My parents gave us wonderful Christmas memories when we were little. The real - repeat real - Scotch pine or balsam tree went up on Christmas Eve and came down promptly on New Year's Day. It glowed with plump red, blue, green and yellow Noma Christmas lights, which flickered in the silver tinsel. I was always a stickler for tinsel protocol - one strand at a time. My sister Susan was a little more lax. She wasn't adverse to tossing clumps of the stuff on the tree, if she thought nobody was looking.

My grandmother was up at five, stuffing the turkey, setting potatoes on to boil. She made everything from scratch, including the pumpkin and mince pies.  Cranberries sputtered and popped gently in a pot on the stove, before she and I mashed them into a crimson sauce.

My childhood nuclear family of six is now only two - my brother John and I. Mary died at 39, Susan at 48. Alcohol took them both. John and I have our own families now, but our parents and sisters are never far from our thoughts, especially now.

And if I could go back to a scene from one of those long-ago Christmases, it would be early Christmas morning. Very early. WCBS in New York always broadcast the classic 1951 English version of Charles Dickens' "A Christmas Carol" at 1 a.m.  We were all supposed to be in bed.

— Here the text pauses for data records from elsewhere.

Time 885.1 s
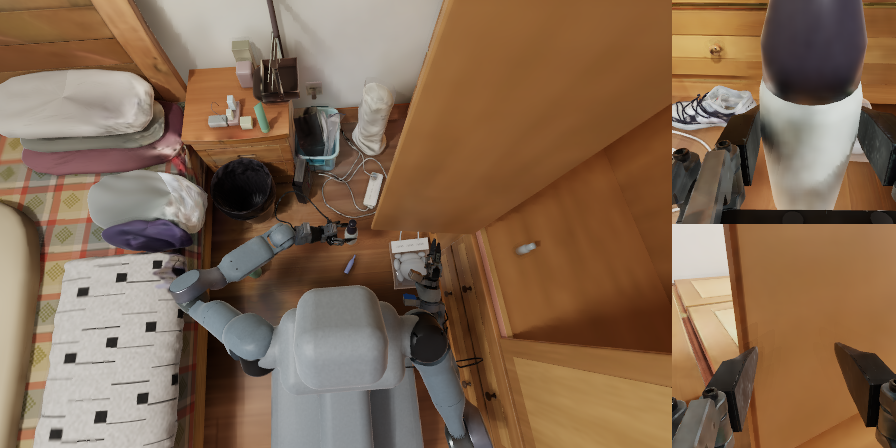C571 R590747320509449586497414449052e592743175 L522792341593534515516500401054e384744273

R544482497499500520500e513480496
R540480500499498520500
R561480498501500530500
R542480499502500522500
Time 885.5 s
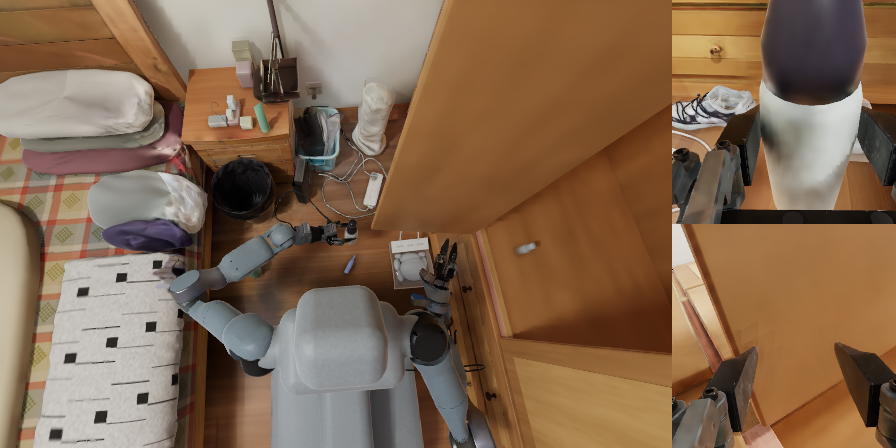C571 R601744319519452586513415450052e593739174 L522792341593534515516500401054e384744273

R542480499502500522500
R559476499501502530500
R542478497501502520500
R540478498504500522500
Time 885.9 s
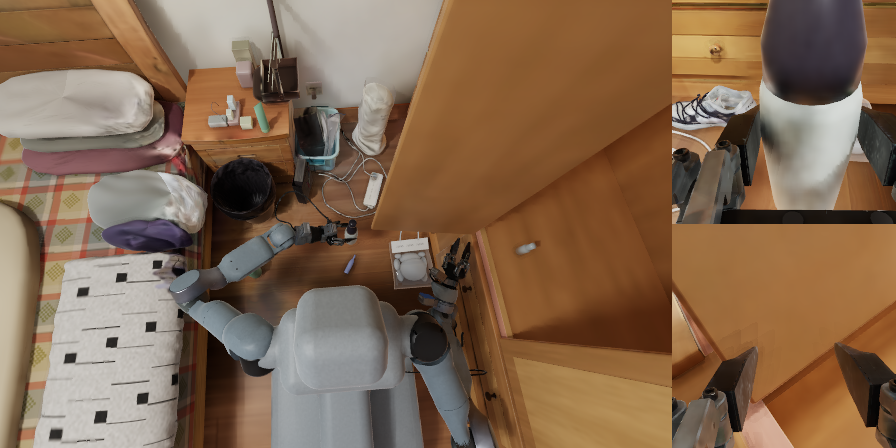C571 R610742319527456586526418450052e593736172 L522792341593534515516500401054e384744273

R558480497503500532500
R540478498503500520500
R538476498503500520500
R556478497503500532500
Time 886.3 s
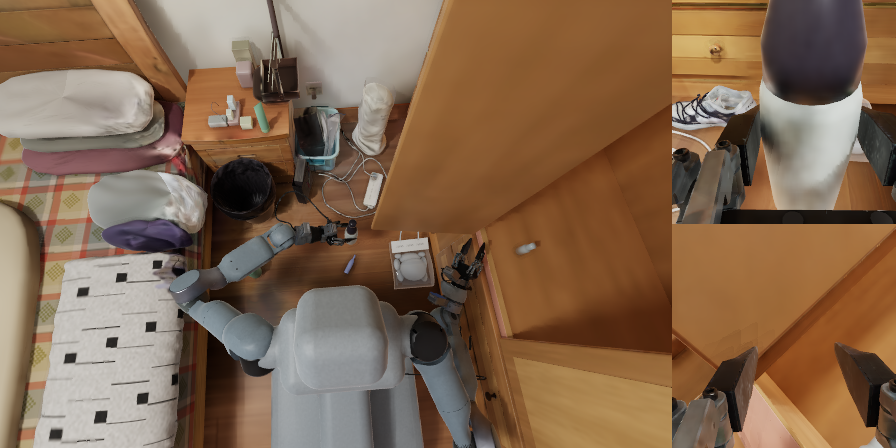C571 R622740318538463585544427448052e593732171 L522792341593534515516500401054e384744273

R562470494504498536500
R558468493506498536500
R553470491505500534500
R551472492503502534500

One by one, we tiptoed out of our  bedrooms and made our way down to the stairs leading into the living room. I would flick on the T.V. and turn the knob (no remotes then) as gently as I could. Then my brother and sisters and I would settle in to watch Ebenezer Scrooge, brilliantly played by Alastair Sim, on the road to his redemption. We knew all the words to the movie and would try to beat each other to be the first to say them.

Even as adults, we would still call each other up before the holiday to let each other know when  "A Christmas Carol" was set to be broadcast.

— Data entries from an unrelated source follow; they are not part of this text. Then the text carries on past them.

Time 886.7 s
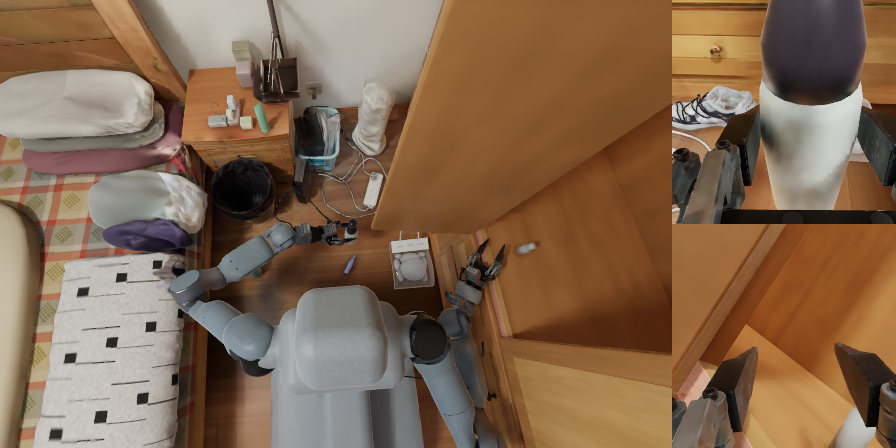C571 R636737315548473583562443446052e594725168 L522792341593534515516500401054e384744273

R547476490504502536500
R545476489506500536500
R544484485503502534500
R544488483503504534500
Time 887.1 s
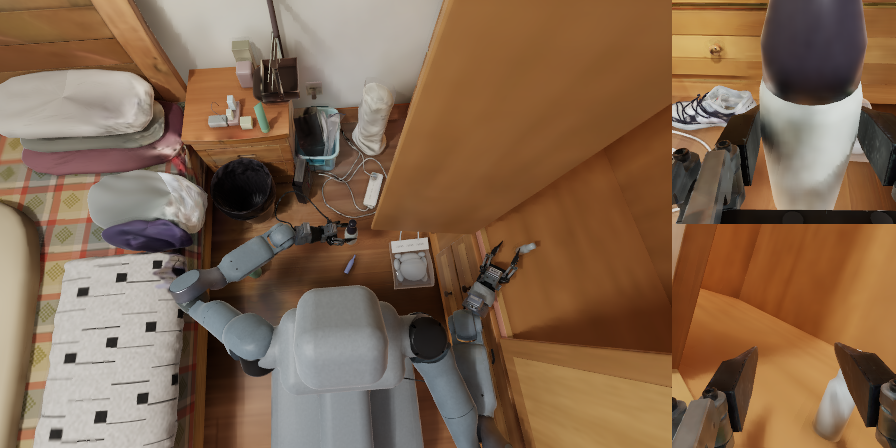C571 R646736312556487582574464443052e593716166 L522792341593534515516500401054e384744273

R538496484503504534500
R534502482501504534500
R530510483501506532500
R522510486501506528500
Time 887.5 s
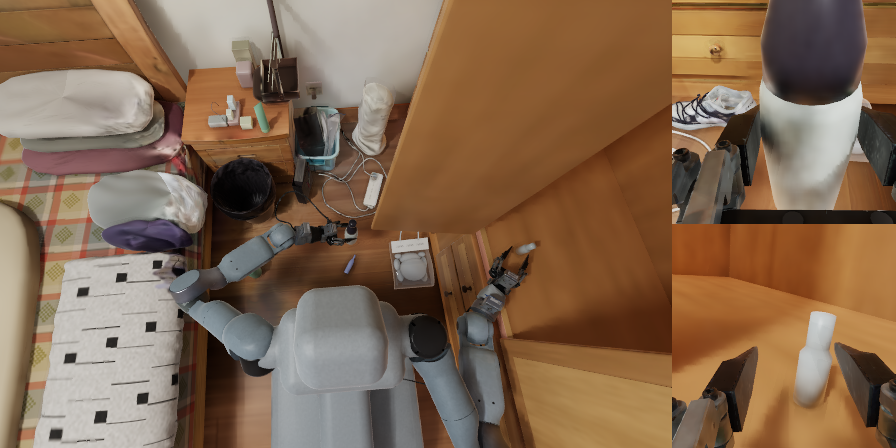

My favorite spirit in the novel is the Ghost of Christmas Past, a gentle phantom dressed in a white tunic, with a sprig of holly in his hand. The initial exchange between Scrooge and the spirit still makes my chest ache.

"Who and what are you?" a frightened Scrooge thunders.

"I am the Ghost of Christmas Past," the spirit replies softly.

"Long past?"

"No. Your past."

The farther time spins away from those childhood Christmases, the more I try to hang on to them. My family has slipped away. The Canadian columnist is wrong.  She should go home again, while she still can.